To solve these challenges and improve cancer treatment, a team of scientists led by Dr. Riam Shammaa is revolutionizing stem cell therapy. They recognized that the moment they started targeting cancer cells with treatment, the cancer would adapt. “The cancer is able to camouflage and change the antigens on its surface and is more successful than us in playing the environment. To send one type of engineered stem cells to the cancer is like sending one soldier against an army. The cancer is using so many tools, but we’re only using one,” says Dr. Shammaa, Founder and CEO of IntelliStem Technologies.

Taking cancer immune therapy to the next level

To mount a better attack against cancer cells, Dr. Shammaa and his team introduced the concept of multicellular therapy (MCT) — multiple kinds of engineered cells to target and attack the cancer from multiple angles. In studies, the team introduced multiple kinds of immune cells, and they mixed some genetically-engineered immune cells with some taken from the cancer environment. In doing so, they programmed the different immune cells to detect and attack multiple aspects of the cancer. The cocktail of cells was then injected into the animals. Not only was MCT able to kill cancer cells, it also showed an 80 percent improvement in survival compared to the older technology.

“MCT represents the next generation of cancer immune therapy,” says Dr. Shammaa, explaining how MTC works. “In biology, one cell doesn’t do all the work ­— immune cells coordinate and speak with each other in order to mount a response against cancer cells or infections using different kinds of cytokines, antibodies, and toxicity.

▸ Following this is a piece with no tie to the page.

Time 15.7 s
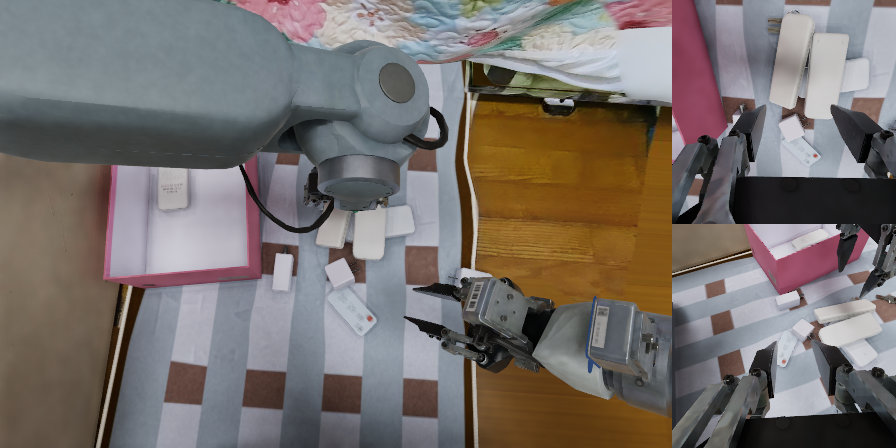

“We’re learning from Mother Nature that MTC immune therapy gives our cells an advantage in the fight against aggressive cancer cells,” Dr. Shammaa adds.

MCT to revolutionize immunotherapy

“Now, those cells can make sure that the cancer cannot camouflage itself or evade the immune system and those cancer cells are destroyed.”

Dr. Shammaa’s team is now preparing to file a phase 1 human clinical trials to study the therapy.

“MCT represents the next step in the fight against cancer,” says Dr. Shammaa. “Now cancer has a lower chance of surviving. The treatment can have a bigger impact and we can ease suffering and save lives.”